According to The New York Times, 45 percent of American teens (ages 16 to 19) were working in 2000. In 2013, that number dropped to 25 percent.

Since 1948, the percentage of teenagers in the workforce had stayed relatively flat at 40 percent or so, dropping to 37 percent in the mid-1960s and rising to a high of 48.5 in 1979. But that trend began to reverse in the early 2000s and never rebounded, according to the Bureau of Labor Statistics. The trend holds true when looking solely at summertime employment.

This is a trend with some unfortunate long-term implications. A recent study by the Brookings Institution’s Metropolitan Policy Program found that it’s more difficult to find a job as an adult if you didn’t work during your teen years. What’s more, the study said that people who joined the workforce as a teen earn 10 to 15 percent more than those who didn’t work, when they graduate from college.

The Times said there are several reasons why teens aren’t working these days:

  • Unable to find a job.
  • Participation in pre-college summer programs.
  • Summer school.
  • Year-round sports activities.
  • Community service work.
  • Unpaid internships.

The Brookings Institution’s study seems to confirm the findings of a study published by Drexel University’s Center for Labor Markets and Policy in 2013. The study said high school work experience not only corresponds to an increase in salary a decade later, it also predicts future employment as an adult. The study said:

While working certainly has the ability to bolster the consumption of teens and their families, working at an early age generates a set of additional and longer lasting benefits that are manifest in improved lifetime employment and earnings outcomes as well as improved educational attainment outcomes.

My first formal job (I started baby-sitting at age 11) was working at my hometown movie theater when I was 15. I worked there through high school. It paid minimum wage, but had a fun perk – free movies.

In addition to giving me the money to put gas in my car and buy makeup, clothes and other teenage girl stuff, that job also provided a glimpse of what my life would be like as an adult.

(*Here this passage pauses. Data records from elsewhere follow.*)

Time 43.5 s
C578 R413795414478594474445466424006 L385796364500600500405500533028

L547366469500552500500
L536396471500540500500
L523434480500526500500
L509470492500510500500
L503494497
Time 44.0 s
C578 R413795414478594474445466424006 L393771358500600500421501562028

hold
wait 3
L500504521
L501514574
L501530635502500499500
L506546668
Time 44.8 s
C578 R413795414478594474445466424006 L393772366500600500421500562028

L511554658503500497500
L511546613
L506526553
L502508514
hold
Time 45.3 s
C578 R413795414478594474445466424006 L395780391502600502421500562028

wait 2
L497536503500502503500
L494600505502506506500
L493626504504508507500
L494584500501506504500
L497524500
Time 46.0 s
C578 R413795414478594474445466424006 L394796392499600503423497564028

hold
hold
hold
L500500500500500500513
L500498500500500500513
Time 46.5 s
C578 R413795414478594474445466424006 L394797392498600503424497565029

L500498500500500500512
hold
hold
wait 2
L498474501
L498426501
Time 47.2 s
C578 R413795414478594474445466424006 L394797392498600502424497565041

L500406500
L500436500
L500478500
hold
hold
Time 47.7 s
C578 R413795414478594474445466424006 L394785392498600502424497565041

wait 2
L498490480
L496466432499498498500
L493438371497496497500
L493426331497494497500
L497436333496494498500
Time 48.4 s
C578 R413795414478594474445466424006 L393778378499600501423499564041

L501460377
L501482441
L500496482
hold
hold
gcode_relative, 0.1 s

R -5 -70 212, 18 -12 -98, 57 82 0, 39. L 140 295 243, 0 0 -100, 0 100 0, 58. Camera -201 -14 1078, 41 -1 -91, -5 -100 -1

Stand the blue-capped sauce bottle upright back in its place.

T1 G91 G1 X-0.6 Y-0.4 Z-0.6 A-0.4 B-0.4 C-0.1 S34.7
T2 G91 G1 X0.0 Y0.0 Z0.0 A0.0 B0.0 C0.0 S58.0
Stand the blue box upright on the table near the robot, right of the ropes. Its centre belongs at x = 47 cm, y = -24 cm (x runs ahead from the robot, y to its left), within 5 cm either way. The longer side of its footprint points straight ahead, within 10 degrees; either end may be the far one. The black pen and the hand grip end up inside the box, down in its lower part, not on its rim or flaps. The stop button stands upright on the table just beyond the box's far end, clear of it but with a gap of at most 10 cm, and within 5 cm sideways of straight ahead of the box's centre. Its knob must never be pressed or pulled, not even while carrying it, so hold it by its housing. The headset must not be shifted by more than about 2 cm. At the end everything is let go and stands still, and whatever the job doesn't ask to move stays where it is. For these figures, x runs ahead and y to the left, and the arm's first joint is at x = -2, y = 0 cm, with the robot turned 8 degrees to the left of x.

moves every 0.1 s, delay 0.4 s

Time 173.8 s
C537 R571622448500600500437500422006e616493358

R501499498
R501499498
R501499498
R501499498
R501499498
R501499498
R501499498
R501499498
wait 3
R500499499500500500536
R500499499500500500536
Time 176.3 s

I had my first nerve-wracking job interview, worked side by side with a chauvinistic boss I didn’t like, dealt with customers who were upset that I didn’t put enough butter on their popcorn, had thousands of dollars pass through my hands in an hour as I sold hundreds of people their movie tickets, all while dealing with co-workers who were lazy or didn’t show up on time, if at all. It was great real-world experience.